Here is one of Plato’s dreams, by no means one of the least interesting. He dreamt that the great Demiurge, the eternal Geometer, having peopled infinite space with innumerable globes, decided to test the scientific ability of the genies who had witnessed these works. He gave each of them a little piece of matter to work with, rather as Phidias and Zeuxis4 are said to have given their disciples statues and paintings to make, if one may compare little things with great.
So Demogorgon was allotted the piece of mud
which is known as the Earth5 and, after arranging it in the fashion we still see around us today, claimed he had created a masterpiece. He thought he had silenced envy, and stood waiting for praises, even from his fellow-artists. He was deeply surprised to be greeted by them with derision.
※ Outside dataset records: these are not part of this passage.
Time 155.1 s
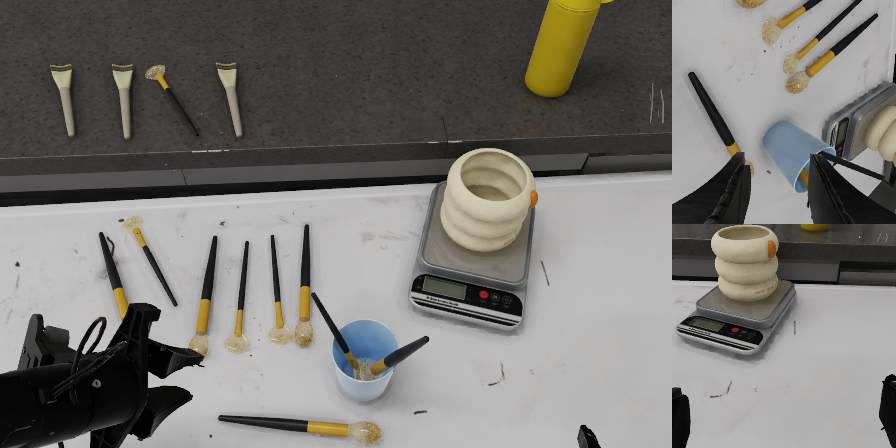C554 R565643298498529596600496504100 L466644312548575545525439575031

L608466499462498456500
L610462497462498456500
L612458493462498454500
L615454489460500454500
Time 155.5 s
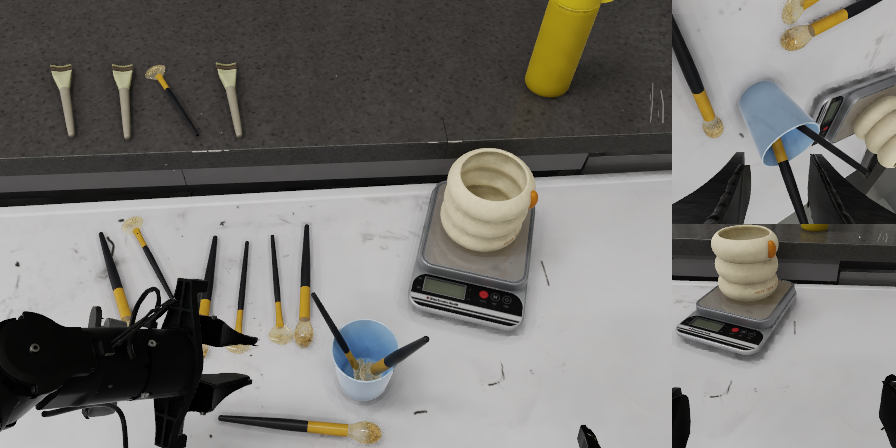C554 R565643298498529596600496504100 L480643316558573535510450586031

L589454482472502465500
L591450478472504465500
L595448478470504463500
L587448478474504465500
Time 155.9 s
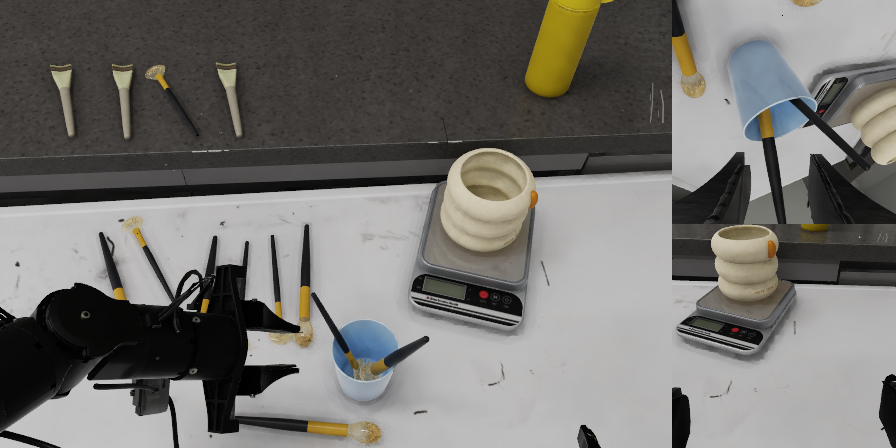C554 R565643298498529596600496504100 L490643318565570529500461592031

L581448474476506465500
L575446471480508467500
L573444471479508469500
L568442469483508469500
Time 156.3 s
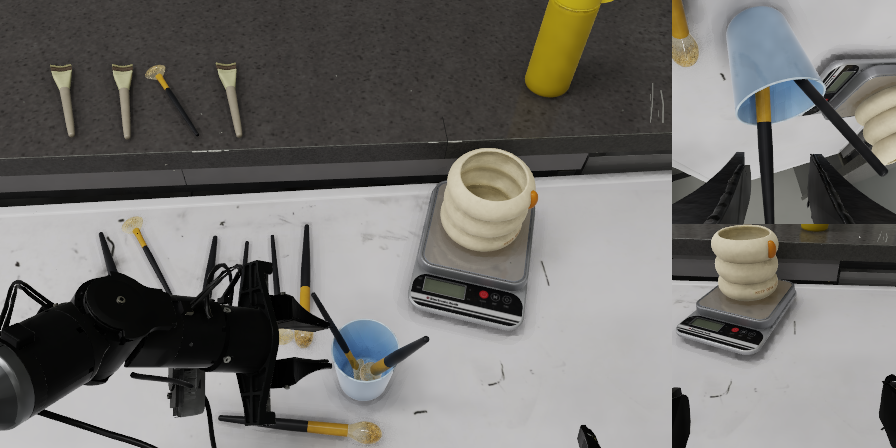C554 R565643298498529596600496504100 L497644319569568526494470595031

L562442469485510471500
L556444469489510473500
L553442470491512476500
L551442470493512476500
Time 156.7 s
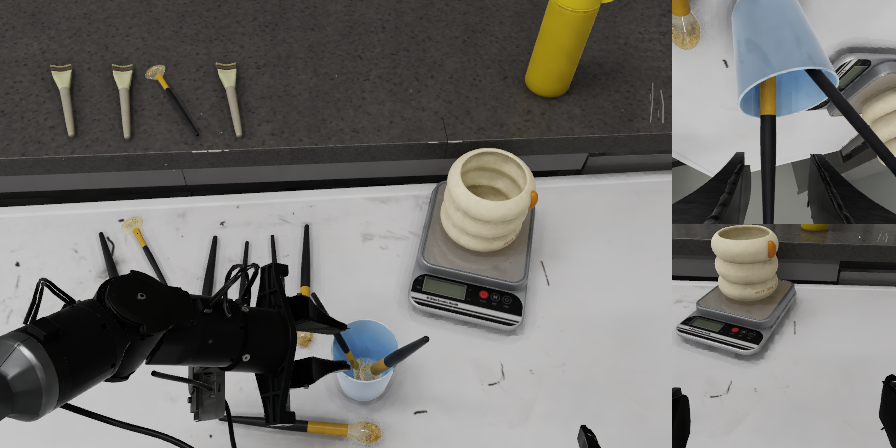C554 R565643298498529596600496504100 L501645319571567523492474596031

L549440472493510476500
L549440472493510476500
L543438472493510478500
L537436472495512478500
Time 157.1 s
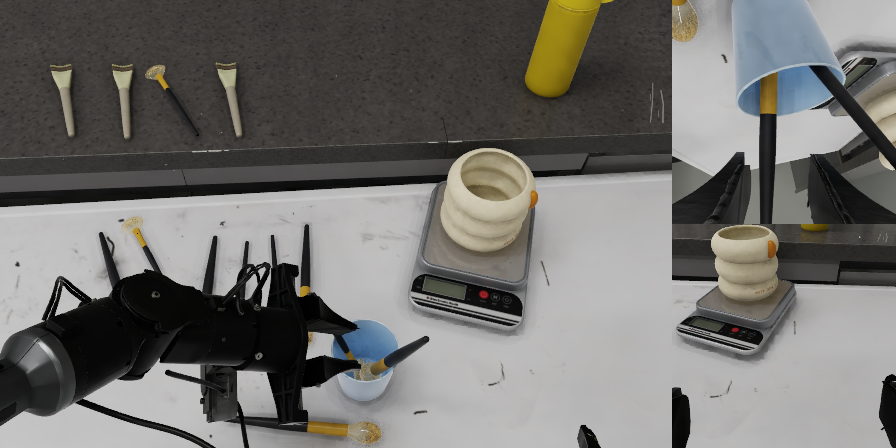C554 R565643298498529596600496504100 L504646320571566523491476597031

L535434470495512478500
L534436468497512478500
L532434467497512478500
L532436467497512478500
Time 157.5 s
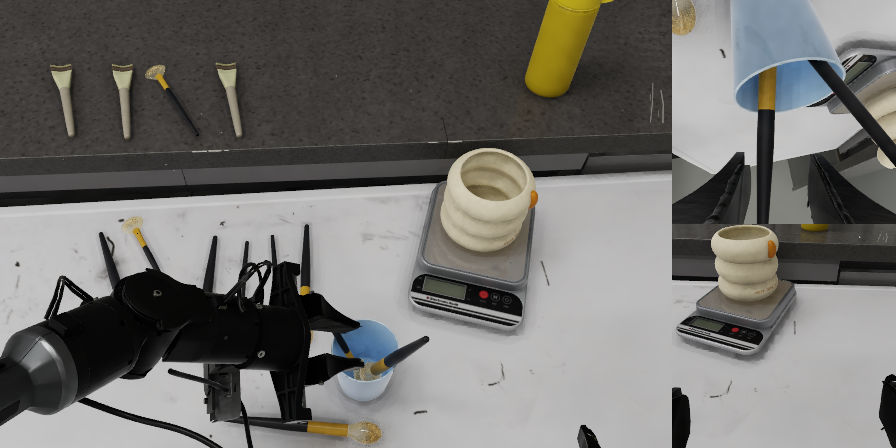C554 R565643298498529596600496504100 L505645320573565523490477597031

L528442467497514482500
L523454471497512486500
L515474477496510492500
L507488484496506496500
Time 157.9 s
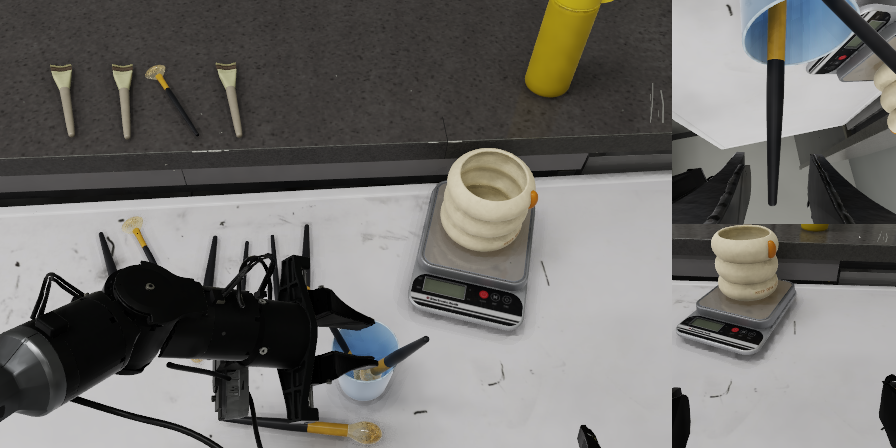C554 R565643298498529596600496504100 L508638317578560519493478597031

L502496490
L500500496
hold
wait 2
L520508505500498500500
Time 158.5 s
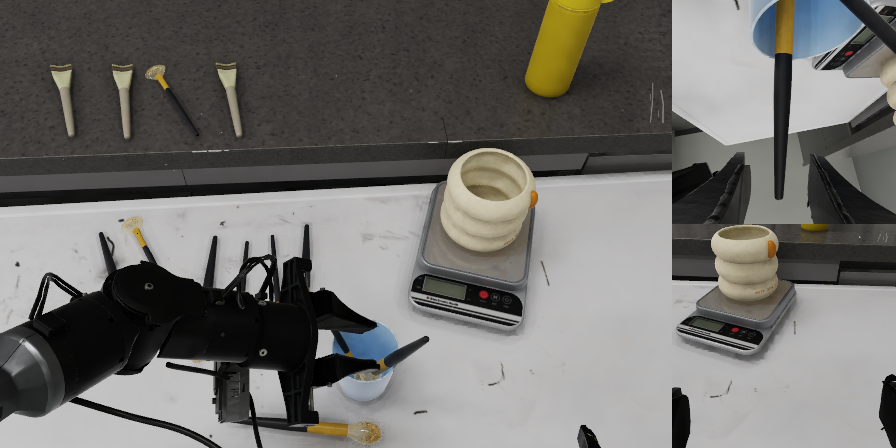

One of these, a rather unpleasant ironist, said: ‘Yes, you’ve done a grand job. You’ve divided your world in two, and put a vast body of water between your hemispheres so that there can be no contact between them. Anyone living at your two poles will die of cold, or die of heat on your equinoctial line. You have prudently laid out great deserts of sand, so that travellers can die of hunger and thirst. I don’t mind your sheep and your cows and hens, but frankly, why the snakes and reptiles? Your onions and artichokes are fine, but what is the idea of covering the earth with so many poisonous plants, unless you plan to kill off all its inhabitants? Moreover, you seem to have created thirty or more species of monkey, many more species of dog, but only four or five species of man. It is true that you have endowed this latter creature with what you call reason, but in all honesty it is a quite ridiculous faculty, far too close to lunacy. It strikes me moreover that you set little store by this two-legged animal, since you have given him so many enemies and so few defences, so many illnesses and so few cures, so many passions and so little wisdom. You seem not to want very many of these humans to survive: not counting the dangers to which you expose them, you have calculated things so nicely that one day the smallpox will wipe out a tenth of the entire species every year, while her sister the pox will poison the sources of life for the remaining nine-tenths. Were this not enough, you have disposed matters so that half of the survivors will spend their time in litigation while the other half murder each other. No doubt they will all feel greatly obliged to you, and you must indeed be complimented on fashioning a masterpiece.’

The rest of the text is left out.